Iedereen heeft er al van gehoord: duizendjarige eieren. Of honderdjarige, naargelang van de bron. De gekste verhalen circuleren over deze Chinese specialiteit. Vooral over de ouderdom. En dan nog eens over hoe ze bewaard worden. In paardenurine, zeggen de enen, in de grond, zeggen anderen. De werkelijkheid is veel eenvoudiger.

Duizendjarige eieren kunnen niet zo oud zijn, omdat de techniek nog maar vijfhonderd jaar geleden op punt werd gesteld, ergens tijdens de Ming-dynastie in China. Ze zouden per ongeluk zijn uitgevonden toen een boer enkele vergeten eieren ontdekte die in een pot met gebluste kalk waren gevallen, of zoiets. Het resultaat was bizar. Maar wel eetbaar.

Ik kocht zo’n doos met zes grijze eieren in de Chinese supermarkt. Ze waren best prijzig, 7,50 euro voor zes, maar het gaat dan ook niet om banale huis-tuin-en-keukeneieren. Het zijn nog ganzen­eieren op de koop toe. Volgens de verpakking zijn ze goed tot in november, buiten de koelkast.

Ik pelde er een, want je hoeft ze niet eerst te koken. Wat ik vond, was een Coca-Cola-bruin, doorzichtig eiwit, stevig als een harde gelatine. Zoals die rond varkenspoten, maar dan donkerder. Het ei geurde vaag naar ammoniak en zwavel. Dat eerste is niet echt wat men verwacht, maar de meeste gewone eieren hier in de stad hebben toch al die zwavelgeur, dus erg vies was dat niet. Op de oppervlakte van het eiwit kon men structuren zien die op vriesbloemen lijken: mathematisch geordende kristallen die vertakken als boompjes. Dendrieten heten zulke structuren in de kristallenleer. Deze tekeningen op het eiwit zijn in China bijzonder gegeerd en worden er dennenbloemen genoemd.

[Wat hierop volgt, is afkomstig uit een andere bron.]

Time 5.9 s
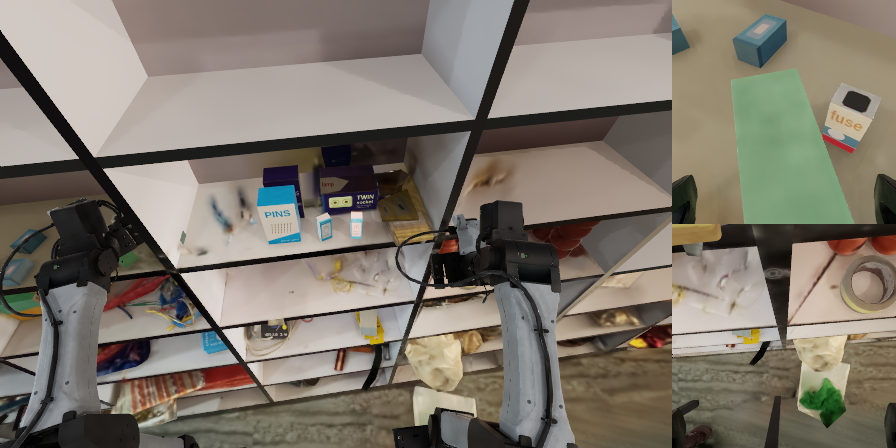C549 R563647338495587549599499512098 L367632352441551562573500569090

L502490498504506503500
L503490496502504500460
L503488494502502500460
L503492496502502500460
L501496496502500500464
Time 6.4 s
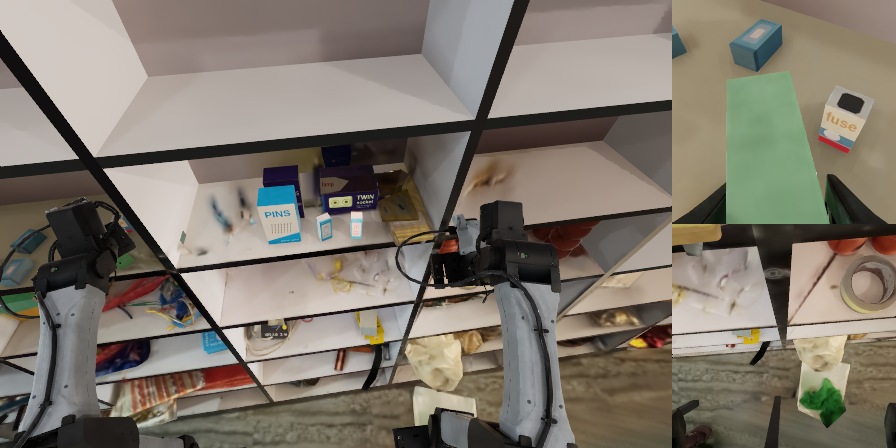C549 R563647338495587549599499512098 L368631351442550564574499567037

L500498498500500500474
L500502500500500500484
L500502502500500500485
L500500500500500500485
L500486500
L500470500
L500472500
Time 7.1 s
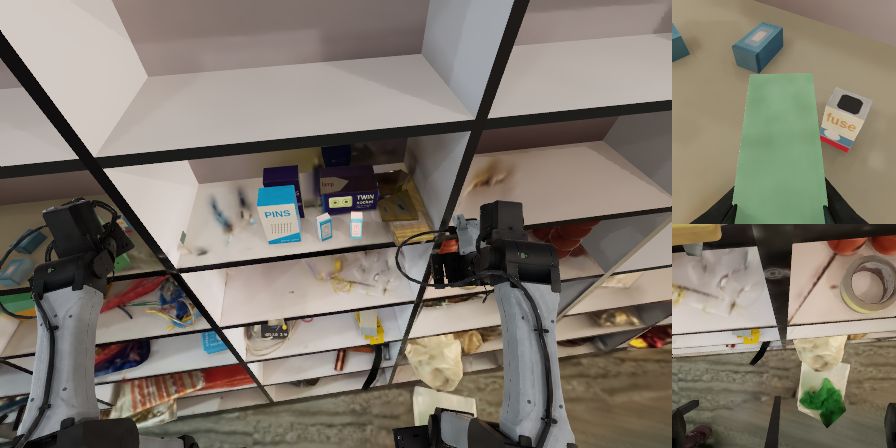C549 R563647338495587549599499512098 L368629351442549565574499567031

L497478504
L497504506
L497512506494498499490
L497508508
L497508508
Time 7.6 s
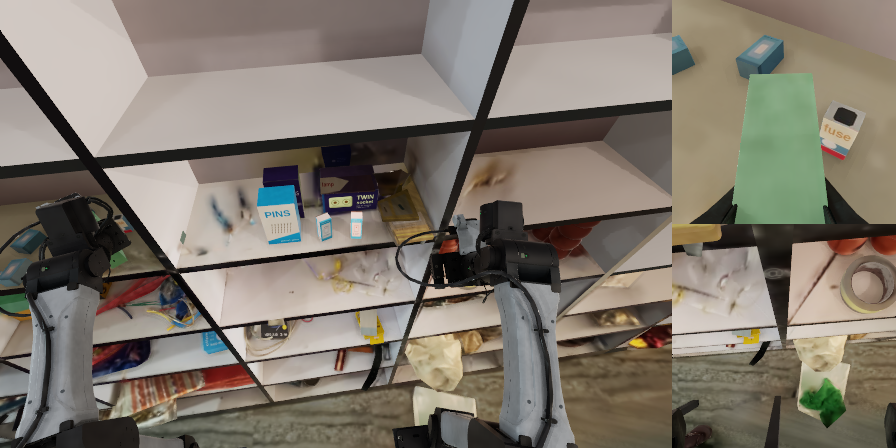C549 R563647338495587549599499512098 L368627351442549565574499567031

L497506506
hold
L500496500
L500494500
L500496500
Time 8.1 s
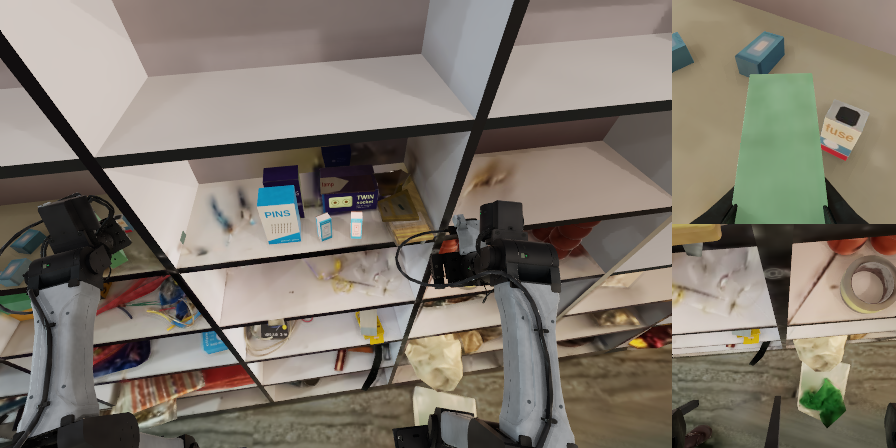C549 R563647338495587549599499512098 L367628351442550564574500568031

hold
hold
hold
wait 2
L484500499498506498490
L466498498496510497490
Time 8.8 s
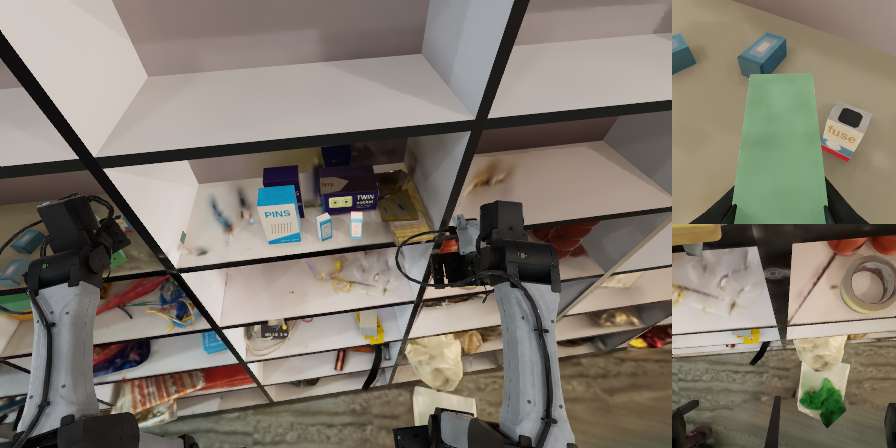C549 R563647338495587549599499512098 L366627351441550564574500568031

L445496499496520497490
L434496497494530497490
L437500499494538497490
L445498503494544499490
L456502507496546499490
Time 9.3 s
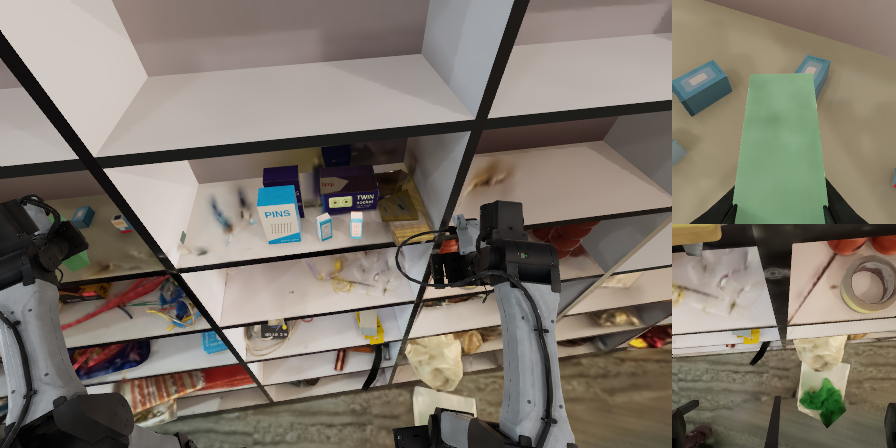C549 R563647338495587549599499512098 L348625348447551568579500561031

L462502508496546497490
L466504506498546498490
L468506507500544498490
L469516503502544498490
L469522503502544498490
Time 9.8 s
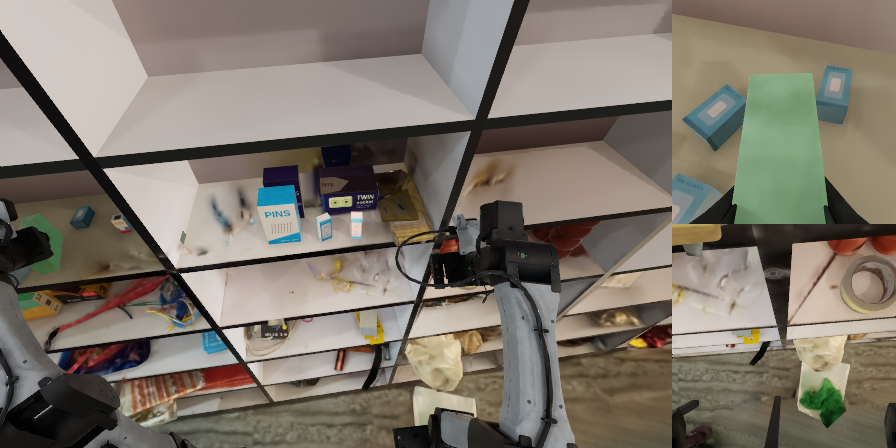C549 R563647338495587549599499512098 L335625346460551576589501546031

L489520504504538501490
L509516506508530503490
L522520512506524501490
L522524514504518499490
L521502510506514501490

Ik sneed zo’n ei doormidden en vond een blauwgroen eigeel, hard als van een gewoon hardgekookt ei. De smaak was gronderig, maar duidelijk ei. Het eiwit (of moet ik nu eizwart zeggen?) smaakte naar... niets. Hoe Chinees.

Goed, best eens een verrassing, zo’n Chinees ei, maar wat verder? Hoe haalt iemand het in zijn hersens om iets dergelijks uit te spoken met eieren? Laten we het antwoord zoeken in de oude tijd. De natuur verdeelt haar rijkdommen slecht. Er zijn seizoenen waar er van alles te veel is, andere tijden waar er van alles te weinig is. Zo ging dat met fruit, zo gaat dat ook met eieren. In de winter legden de kippen er vroeger geen. Pas tegen Pasen begonnen ze weer te leggen. Een kip ziet niet ’s nachts en kan tijdens de korte dagen niet genoeg eten om eieren te leggen. In de lente kregen ze hun buikje weer rond. Vandaar het gebruik om Pasen te vieren met eieren. Die kwamen dan zogezegd met de klokken mee uit Rome.

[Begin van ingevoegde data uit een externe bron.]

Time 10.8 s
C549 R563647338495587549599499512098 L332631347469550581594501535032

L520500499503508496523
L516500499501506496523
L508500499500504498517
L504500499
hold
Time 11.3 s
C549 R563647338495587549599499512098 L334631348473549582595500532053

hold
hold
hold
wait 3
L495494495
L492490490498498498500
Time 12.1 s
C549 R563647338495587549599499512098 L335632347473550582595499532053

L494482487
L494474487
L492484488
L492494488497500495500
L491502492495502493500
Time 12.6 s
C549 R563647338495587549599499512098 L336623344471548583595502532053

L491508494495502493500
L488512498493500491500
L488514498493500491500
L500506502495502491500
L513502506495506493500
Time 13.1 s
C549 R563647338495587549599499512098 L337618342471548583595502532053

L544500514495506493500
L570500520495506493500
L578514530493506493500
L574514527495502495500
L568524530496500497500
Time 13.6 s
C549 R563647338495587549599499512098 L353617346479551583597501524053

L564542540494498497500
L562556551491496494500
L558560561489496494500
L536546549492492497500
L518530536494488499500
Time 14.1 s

Maar dan waren er al spoedig te veel eieren. Van de ganzen, bijvoorbeeld, die niet het hele jaar door leggen, maar ook van andere vogels. Onze voorouders roofden eieren uit alle vogelnesten die maar bereikbaar waren. Dacht u soms dat nestkastjes zijn uitgevonden om de vogels plezier te doen? Neen hoor, dat was voor de eieren (en voor de vogeltjes zelf). Dus probeerden onze voorouders ook die eieren te bewaren voor later. Dat ging niet zo makkelijk. Er werden allerhande trucs uitgeprobeerd. Mijn ouders spraken nog van eieren die tijdens de oorlog bewaard werden in ‘waterglas’ (natriumsilicaat). Ze gruwden nog bij de herinnering, maar blijkbaar werd dat in rurale gebieden wel vaker gedaan.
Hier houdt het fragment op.